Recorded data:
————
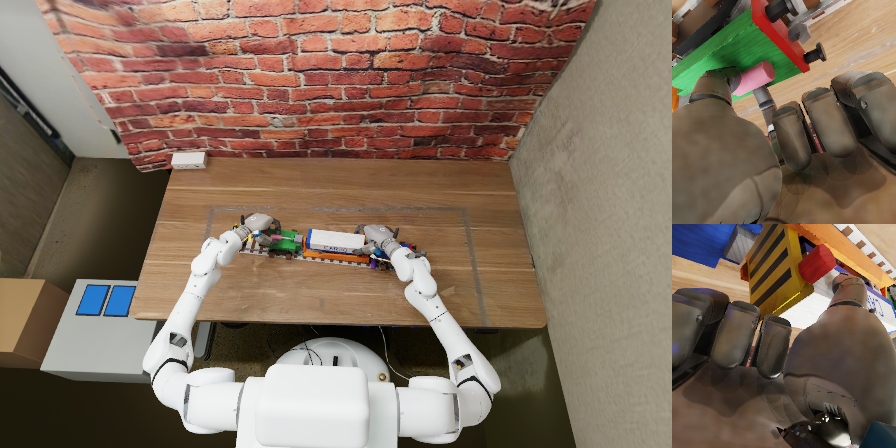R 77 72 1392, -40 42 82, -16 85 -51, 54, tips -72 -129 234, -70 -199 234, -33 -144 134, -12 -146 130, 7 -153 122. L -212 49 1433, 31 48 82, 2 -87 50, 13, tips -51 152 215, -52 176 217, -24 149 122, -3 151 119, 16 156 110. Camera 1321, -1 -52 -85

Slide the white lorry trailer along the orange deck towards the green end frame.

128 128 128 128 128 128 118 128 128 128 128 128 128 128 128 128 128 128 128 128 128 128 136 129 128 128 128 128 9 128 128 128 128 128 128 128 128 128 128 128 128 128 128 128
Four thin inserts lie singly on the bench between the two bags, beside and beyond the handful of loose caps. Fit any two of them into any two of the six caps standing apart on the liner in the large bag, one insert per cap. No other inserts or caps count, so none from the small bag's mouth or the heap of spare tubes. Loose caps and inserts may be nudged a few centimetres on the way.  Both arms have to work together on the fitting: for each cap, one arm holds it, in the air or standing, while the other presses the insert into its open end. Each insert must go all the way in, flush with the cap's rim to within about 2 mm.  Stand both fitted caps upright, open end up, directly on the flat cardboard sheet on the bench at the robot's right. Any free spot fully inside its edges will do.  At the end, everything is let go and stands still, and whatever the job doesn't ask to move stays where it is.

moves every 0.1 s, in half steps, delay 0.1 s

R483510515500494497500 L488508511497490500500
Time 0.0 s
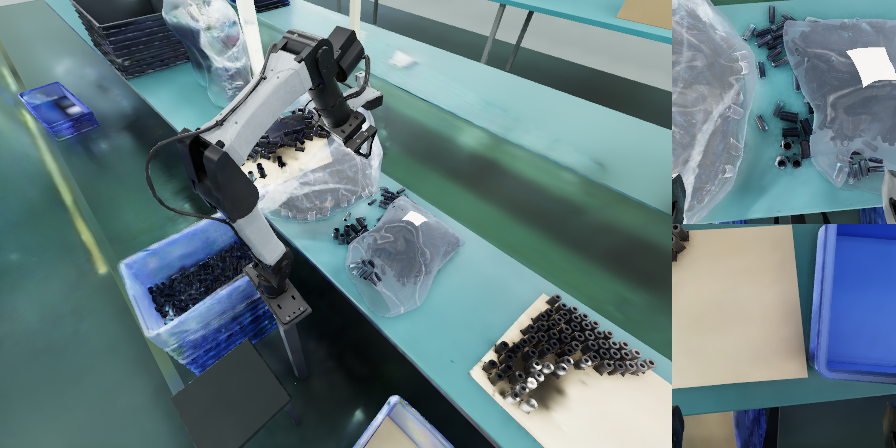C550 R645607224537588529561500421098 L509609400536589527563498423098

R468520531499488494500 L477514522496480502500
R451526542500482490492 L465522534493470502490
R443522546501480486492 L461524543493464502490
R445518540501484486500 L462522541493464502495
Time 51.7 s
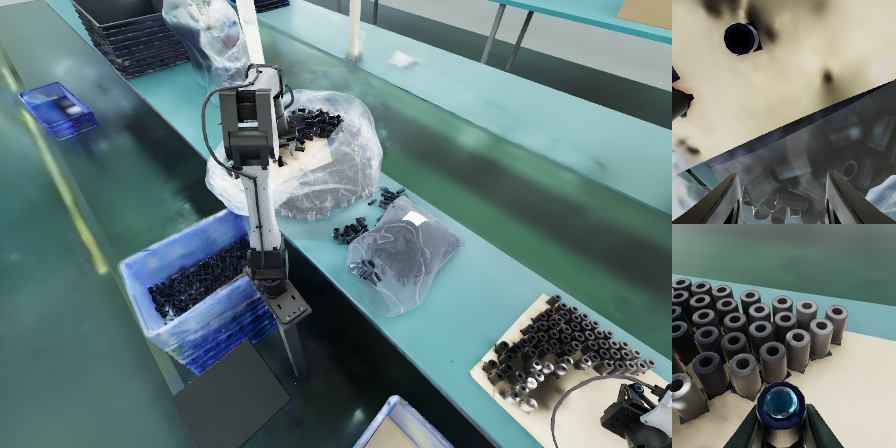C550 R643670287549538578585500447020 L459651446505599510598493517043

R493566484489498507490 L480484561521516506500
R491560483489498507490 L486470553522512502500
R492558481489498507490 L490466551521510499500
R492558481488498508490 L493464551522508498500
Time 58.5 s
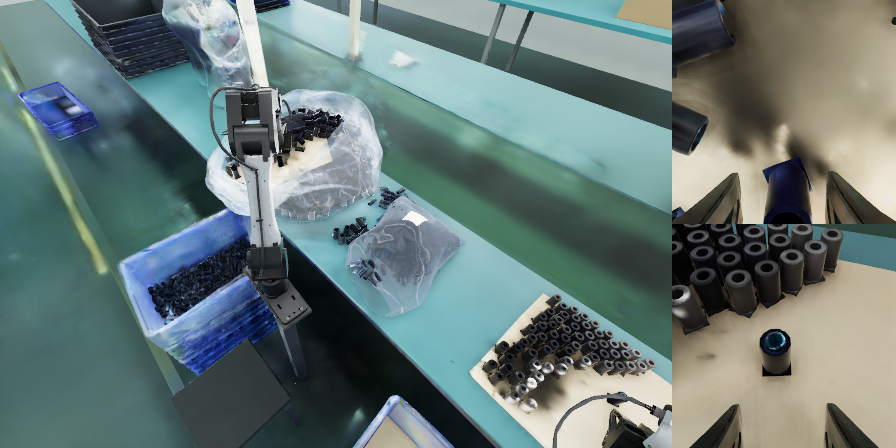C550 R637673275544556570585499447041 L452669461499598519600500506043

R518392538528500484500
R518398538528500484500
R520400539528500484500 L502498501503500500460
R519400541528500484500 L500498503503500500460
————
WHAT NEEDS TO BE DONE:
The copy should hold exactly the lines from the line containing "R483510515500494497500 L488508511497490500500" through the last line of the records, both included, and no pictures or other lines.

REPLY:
R483510515500494497500 L488508511497490500500
Time 0.0 s
C550 R645607224537588529561500421098 L509609400536589527563498423098

R468520531499488494500 L477514522496480502500
R451526542500482490492 L465522534493470502490
R443522546501480486492 L461524543493464502490
R445518540501484486500 L462522541493464502495
Time 51.7 s
C550 R643670287549538578585500447020 L459651446505599510598493517043

R493566484489498507490 L480484561521516506500
R491560483489498507490 L486470553522512502500
R492558481489498507490 L490466551521510499500
R492558481488498508490 L493464551522508498500
Time 58.5 s
C550 R637673275544556570585499447041 L452669461499598519600500506043

R518392538528500484500
R518398538528500484500
R520400539528500484500 L502498501503500500460
R519400541528500484500 L500498503503500500460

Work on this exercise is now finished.